From Jerez to the World

It is interesting to compare and contrast the two producers by visiting their retail wine shops. Tradición radiates age and time. The Sherry wines and brandies are old and older (and almost insanely old) and command prices that are high when you think about it in bottle terms and cheap when you consider the time, history, and quality of the experience. It reminds me of a lunch we had in Seville at Bar Casa Plácido, where the proprietor was so proud to serve Tradición wines.

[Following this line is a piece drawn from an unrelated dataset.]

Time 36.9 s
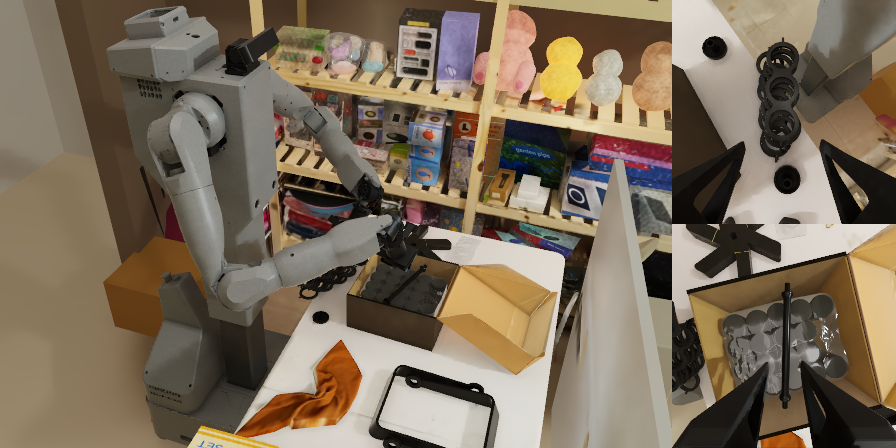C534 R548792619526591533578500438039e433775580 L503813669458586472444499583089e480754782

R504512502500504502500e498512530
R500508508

The wine shop of Bodega Tio Pepe is larger and brighter and reveals the company’s depth in Andalusia and breadth across Spain and increasingly around the world. The wall of wine and spirits brands from around the world (and the corresponding list you can find online) is really astonishing. Just as ships once set out from Seville and Cadiz to explore he world, Gonzalez Byass has charted a global course: Austria, Australia, Chile, Spain, France, Hungary, Italy, New Zealand, and South Africa. And that is just for wine. You can add the U.K. if you include spirits such as a Sherry-cask-aged gin!

Final Thoughts

The ships that forged Spain’s Age of Discovery set sail from this region (Seville and Cadiz). There is much exploration going on here now. Bodegas Tradición explores the past without losing touch with the present. Bodega Gonzalez Byass embraces the world of wine while firmly rooted in family and Jerez.

I thought I knew a bit about Sherry before we visited Jerez and maybe I did, but there is so much to learn and we love learning! But maybe the most surprising thing we discovered here is this: I have always seen Sherry as a special wine, something different from others in terms of both production and sensory perception. And it is unique.

But from an economic perspective, the Sherry industry is not so different from wine in other parts of Spain and the world. The booms and busts that the five Sherry houses we visited have navigated and the very different courses they have charted to their current success provide lessons that apply far beyond the Sherry Triangle.